Le Festival de Cannes révèle une riche sélection qui sonne le grand retour du cinéma d’auteur
cinéma
La 74e édition de la prestigieuse manifestation a dévoilé un programme dense, avec 24 films en lice pour la Palme d’or. On y verra les nouveaux longs métrages de Nanni Moretti, Wes Anderson, Paul Verhoeven, Leos Carax, François Ozon ou encore Apichatpong Weerasethakul

Depuis 1946, le Festival de Cannes propose chaque année une sorte d’état des lieux du cinéma d’auteur mondial. Si on ajoute à sa sélection officielle (films en compétition et hors compétition, séances spéciales et programme Un Certain Regard) les sections parallèles que sont la Quinzaines des réalisateurs, la Semaine de la critique et l’Acid, la Croisette donne en quelque sorte chaque année le la de l’année cinéma à venir. Mais voilà qu’en 2020 – patatras! – la plus prestigieuse manifestation cinématographique du monde était pour la première fois de son histoire forcée au silence. En 1968, elle avait duré neuf jours avant d’être officiellement annulée sous la pression de cinéastes comme Jean-Luc Godard et François Truffaut, jugeant indécent sa tenue en plein mai 1968.
Films de confinement, mais pas trop
Exceptionnellement déplacé cette année du printemps à l’été, le Festival de Cannes revient en conquérant.
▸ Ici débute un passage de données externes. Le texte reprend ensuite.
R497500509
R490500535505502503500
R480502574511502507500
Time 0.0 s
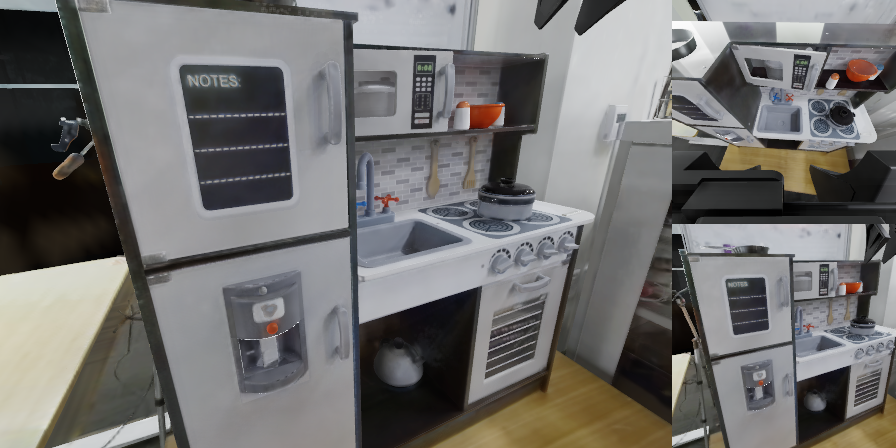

Du 6 au 17 juillet, il va en quelque sorte donner le départ d’un retour à la normale, avec dans son sillage un déferlement de films très attendus, à l’image par exemple de Benedetta, de Paul Verhoeven, et de The French Dispatch, qui avaient été sélectionnés en 2020 mais ont préféré patienter afin de bénéficier de la formidable vitrine et caisse de résonance du festival. Cannes annonce même le retour des grands blockbusters, avec la première mondiale d’un film qui sera montré au Cinéma de la Plage par un studio américain au grand public, et non pas uniquement aux accrédités. A suivre, car on sait simplement pour l’heure qu’il ne s’agit ni de Dune, de Denis Villeneuve, ni du West Side Story de Spielberg ou de Mourir peut attendre, le nouveau James Bond qui patiente depuis avril 2020.
L’an dernier, le festival a uniquement existé, outre un Marché du film virtuel, via un label «Cannes 2020» accordé à une large sélection de longs métrages. Même si pour certains cinéastes cette validation fut un sésame leur permettant une meilleure visibilité, tout cela tenait plus d’une opération marketing qu’artistique. Au moment de dévoiler jeudi en fin de matinée la sélection officielle, le président Pierre Lescure et le directeur artistique Thierry Frémaux ont sans surprise commencé par insister sur leur joie de proposer un festival qui sera le premier grand événement international post-pandémie. Une joie assortie de la lourde tâche d’avoir dû faire sa sélection dans non pas une, mais une année et demie de cinéma, puisque aux films achevés au printemps dernier se sont ajoutés tous ceux qui ont pu être tournés malgré les mesures sanitaires. «On a notamment vu quelques films de confinement, mais pas trop, avec des gens qui portent des masques», a souligné Thierry Frémaux. De la jeunesse des pays du Sud aux mystères du couple, en passant par des envies d’ailleurs et des films lanceurs d’alerte, le directeur promet un beau voyage, avec «beaucoup de poésie et de formes nouvelles».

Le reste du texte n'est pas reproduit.